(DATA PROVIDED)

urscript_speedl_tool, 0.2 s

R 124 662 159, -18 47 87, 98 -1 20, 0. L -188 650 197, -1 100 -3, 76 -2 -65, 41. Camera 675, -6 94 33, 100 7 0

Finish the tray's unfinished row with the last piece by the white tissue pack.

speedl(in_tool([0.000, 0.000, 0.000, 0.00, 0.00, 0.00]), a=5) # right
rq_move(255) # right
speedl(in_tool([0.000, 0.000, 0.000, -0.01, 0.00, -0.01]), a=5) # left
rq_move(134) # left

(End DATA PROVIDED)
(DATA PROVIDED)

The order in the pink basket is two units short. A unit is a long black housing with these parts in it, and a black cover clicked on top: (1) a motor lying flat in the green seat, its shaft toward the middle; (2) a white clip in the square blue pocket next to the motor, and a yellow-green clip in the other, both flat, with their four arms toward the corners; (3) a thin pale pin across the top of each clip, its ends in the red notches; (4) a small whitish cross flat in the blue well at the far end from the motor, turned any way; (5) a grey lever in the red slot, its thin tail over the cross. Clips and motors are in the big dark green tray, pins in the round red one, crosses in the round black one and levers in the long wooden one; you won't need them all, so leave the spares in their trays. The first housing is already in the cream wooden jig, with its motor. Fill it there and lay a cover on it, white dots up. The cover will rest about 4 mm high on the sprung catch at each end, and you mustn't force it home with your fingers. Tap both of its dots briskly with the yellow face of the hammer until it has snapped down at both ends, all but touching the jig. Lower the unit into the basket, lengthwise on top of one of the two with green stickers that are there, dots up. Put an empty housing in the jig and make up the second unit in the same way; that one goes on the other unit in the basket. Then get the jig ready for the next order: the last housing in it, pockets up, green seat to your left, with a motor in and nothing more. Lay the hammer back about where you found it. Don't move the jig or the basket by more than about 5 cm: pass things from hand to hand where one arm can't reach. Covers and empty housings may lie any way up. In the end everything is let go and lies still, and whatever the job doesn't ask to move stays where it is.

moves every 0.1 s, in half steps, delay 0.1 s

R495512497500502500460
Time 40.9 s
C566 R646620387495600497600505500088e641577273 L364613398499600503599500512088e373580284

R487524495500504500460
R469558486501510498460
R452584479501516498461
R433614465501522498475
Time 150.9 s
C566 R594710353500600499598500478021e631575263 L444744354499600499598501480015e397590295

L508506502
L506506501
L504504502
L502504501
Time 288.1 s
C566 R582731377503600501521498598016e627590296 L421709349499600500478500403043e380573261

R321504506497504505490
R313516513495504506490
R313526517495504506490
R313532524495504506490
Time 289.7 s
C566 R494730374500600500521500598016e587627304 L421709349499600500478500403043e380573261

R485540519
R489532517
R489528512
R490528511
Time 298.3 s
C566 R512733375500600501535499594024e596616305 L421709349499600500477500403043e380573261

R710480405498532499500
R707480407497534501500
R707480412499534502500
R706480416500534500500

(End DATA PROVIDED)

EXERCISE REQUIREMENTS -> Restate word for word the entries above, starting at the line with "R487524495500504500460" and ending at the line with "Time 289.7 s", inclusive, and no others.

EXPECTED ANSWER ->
R487524495500504500460
R469558486501510498460
R452584479501516498461
R433614465501522498475
Time 150.9 s
C566 R594710353500600499598500478021e631575263 L444744354499600499598501480015e397590295

L508506502
L506506501
L504504502
L502504501
Time 288.1 s
C566 R582731377503600501521498598016e627590296 L421709349499600500478500403043e380573261

R321504506497504505490
R313516513495504506490
R313526517495504506490
R313532524495504506490
Time 289.7 s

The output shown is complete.